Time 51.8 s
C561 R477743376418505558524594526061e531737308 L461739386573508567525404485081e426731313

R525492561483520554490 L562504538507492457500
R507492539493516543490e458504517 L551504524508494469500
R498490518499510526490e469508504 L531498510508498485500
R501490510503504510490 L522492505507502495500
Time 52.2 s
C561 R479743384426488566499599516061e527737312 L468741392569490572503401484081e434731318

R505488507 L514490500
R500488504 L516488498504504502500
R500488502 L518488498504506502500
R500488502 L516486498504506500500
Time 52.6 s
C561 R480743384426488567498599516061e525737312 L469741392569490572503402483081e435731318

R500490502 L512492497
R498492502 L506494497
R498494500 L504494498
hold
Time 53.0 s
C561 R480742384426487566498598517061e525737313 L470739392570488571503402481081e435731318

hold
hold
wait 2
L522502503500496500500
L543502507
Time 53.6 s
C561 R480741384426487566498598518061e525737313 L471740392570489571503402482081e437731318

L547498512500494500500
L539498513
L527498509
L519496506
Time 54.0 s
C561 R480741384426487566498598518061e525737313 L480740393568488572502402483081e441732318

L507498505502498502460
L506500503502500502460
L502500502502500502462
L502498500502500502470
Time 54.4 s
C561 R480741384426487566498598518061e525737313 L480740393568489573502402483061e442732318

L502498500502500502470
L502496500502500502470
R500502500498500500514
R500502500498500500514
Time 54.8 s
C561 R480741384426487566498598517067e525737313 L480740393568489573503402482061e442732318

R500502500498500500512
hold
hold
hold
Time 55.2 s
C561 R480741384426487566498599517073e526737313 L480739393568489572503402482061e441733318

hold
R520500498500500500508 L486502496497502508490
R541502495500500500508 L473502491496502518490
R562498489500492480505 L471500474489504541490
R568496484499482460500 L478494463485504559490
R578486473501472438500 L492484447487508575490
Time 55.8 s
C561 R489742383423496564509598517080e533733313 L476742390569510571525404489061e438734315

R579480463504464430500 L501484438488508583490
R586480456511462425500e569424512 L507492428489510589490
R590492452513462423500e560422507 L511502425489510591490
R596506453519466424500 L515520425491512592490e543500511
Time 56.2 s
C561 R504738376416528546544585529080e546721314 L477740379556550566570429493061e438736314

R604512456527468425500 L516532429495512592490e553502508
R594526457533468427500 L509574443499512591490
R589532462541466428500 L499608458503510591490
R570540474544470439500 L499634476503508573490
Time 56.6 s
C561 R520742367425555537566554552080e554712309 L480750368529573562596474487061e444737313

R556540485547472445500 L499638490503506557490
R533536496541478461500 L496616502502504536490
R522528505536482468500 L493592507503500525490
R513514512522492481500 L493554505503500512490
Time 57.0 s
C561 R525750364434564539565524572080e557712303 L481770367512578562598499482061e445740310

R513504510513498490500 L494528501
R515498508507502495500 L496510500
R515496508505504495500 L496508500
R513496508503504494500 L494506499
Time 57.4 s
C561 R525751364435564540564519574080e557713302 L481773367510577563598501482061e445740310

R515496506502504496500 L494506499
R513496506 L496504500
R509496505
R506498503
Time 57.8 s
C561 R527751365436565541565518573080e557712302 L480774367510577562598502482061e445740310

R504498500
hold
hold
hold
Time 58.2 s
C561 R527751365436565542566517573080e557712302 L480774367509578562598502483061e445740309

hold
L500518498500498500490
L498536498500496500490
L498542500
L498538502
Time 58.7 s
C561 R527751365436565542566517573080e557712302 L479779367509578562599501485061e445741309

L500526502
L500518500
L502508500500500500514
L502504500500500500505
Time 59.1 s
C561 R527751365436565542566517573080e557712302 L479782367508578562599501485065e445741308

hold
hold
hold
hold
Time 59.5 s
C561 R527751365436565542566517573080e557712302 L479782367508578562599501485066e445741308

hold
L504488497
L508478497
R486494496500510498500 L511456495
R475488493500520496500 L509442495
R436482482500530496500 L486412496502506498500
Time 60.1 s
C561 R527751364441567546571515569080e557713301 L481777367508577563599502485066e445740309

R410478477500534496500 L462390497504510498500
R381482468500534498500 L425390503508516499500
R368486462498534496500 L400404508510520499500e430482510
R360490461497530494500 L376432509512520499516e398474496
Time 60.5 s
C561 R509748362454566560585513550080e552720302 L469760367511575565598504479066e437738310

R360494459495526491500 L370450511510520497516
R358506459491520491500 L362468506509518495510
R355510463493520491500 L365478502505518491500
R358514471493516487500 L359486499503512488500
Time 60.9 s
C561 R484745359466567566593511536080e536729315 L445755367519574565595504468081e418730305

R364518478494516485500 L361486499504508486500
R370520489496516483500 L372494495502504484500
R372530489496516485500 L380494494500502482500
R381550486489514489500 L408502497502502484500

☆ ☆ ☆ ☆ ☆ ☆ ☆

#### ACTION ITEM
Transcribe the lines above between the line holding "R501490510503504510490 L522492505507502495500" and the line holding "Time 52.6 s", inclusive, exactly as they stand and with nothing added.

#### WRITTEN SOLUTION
R501490510503504510490 L522492505507502495500
Time 52.2 s
C561 R479743384426488566499599516061e527737312 L468741392569490572503401484081e434731318

R505488507 L514490500
R500488504 L516488498504504502500
R500488502 L518488498504506502500
R500488502 L516486498504506500500
Time 52.6 s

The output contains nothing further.